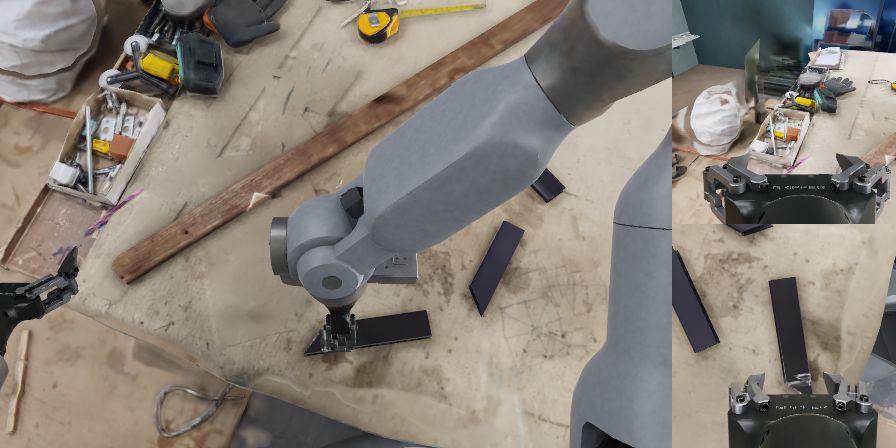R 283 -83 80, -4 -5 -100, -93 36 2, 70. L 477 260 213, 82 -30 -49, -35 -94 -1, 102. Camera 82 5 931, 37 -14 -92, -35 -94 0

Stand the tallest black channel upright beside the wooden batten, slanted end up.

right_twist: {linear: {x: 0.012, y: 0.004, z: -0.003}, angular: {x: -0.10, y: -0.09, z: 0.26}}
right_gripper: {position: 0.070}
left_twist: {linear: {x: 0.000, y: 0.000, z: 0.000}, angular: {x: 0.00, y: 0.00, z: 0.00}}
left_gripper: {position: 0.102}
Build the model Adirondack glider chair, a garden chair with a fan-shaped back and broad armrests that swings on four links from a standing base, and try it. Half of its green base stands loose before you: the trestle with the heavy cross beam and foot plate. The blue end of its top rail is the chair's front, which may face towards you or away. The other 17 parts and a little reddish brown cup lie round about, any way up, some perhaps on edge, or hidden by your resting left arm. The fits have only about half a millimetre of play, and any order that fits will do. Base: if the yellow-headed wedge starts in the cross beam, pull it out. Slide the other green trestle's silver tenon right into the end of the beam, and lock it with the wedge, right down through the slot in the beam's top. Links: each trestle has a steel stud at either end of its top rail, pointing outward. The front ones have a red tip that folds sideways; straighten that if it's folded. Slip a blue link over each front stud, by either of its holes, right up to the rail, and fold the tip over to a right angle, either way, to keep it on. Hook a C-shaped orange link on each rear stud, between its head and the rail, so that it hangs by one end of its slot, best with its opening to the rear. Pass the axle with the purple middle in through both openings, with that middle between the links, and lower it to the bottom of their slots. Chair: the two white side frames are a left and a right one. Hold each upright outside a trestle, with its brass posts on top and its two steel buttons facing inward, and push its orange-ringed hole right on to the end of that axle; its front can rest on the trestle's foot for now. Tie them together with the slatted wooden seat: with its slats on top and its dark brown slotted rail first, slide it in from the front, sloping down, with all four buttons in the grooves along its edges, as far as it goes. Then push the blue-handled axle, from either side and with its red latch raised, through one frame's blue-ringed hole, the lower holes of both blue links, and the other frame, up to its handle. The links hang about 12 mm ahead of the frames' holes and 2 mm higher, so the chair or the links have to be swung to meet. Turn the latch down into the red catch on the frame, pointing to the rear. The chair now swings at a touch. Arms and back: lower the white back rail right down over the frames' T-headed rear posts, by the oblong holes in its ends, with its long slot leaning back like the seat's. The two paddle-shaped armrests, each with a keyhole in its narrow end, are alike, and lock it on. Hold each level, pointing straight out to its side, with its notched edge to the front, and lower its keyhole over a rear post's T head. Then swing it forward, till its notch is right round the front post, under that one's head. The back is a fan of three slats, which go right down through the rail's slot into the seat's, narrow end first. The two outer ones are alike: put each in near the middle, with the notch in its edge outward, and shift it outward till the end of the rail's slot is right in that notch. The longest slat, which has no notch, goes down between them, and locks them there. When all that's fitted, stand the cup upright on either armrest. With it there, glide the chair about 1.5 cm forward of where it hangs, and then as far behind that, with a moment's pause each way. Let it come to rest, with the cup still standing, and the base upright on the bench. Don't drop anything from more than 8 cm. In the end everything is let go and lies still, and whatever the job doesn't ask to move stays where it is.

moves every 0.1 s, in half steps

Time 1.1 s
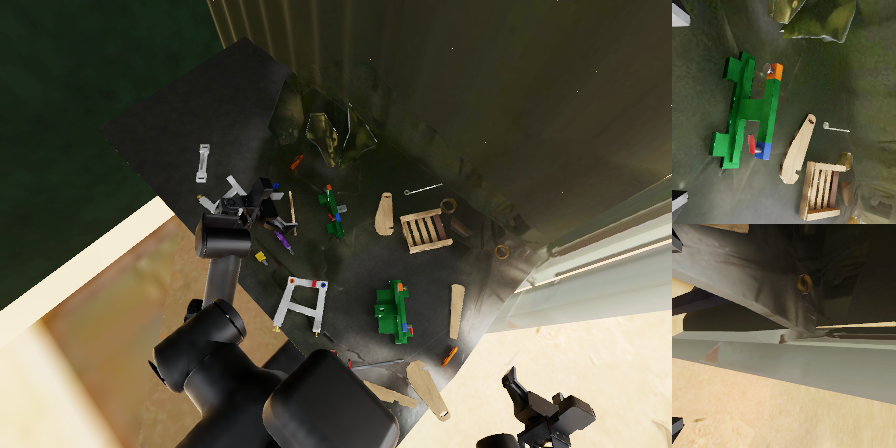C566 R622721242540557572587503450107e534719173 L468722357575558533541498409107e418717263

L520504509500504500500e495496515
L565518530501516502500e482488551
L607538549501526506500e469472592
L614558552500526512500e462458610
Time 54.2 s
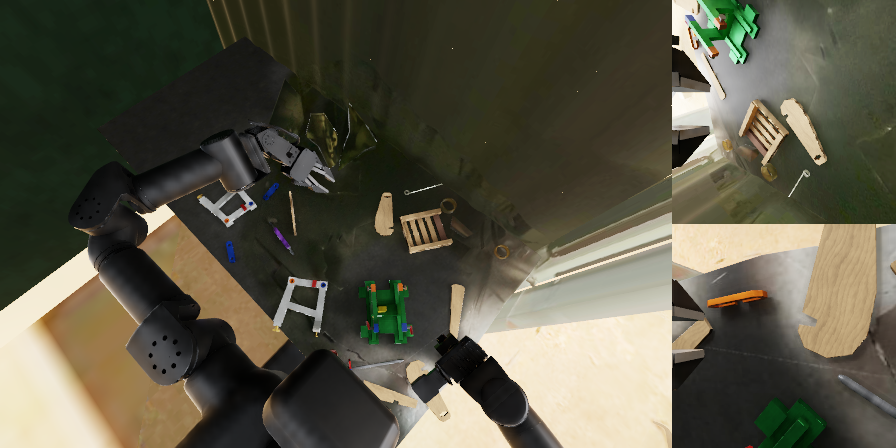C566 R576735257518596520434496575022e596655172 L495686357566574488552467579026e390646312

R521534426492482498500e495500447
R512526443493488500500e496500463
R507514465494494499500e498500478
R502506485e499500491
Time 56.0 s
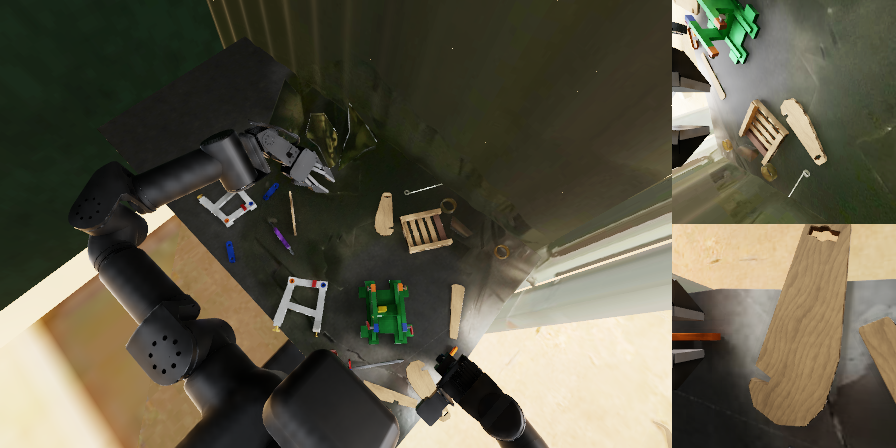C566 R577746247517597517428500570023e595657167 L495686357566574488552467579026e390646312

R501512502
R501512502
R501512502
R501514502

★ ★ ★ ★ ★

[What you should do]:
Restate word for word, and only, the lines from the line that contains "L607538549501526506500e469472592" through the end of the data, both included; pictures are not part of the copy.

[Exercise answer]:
L607538549501526506500e469472592
L614558552500526512500e462458610
Time 54.2 s
C566 R576735257518596520434496575022e596655172 L495686357566574488552467579026e390646312

R521534426492482498500e495500447
R512526443493488500500e496500463
R507514465494494499500e498500478
R502506485e499500491
Time 56.0 s
C566 R577746247517597517428500570023e595657167 L495686357566574488552467579026e390646312

R501512502
R501512502
R501512502
R501514502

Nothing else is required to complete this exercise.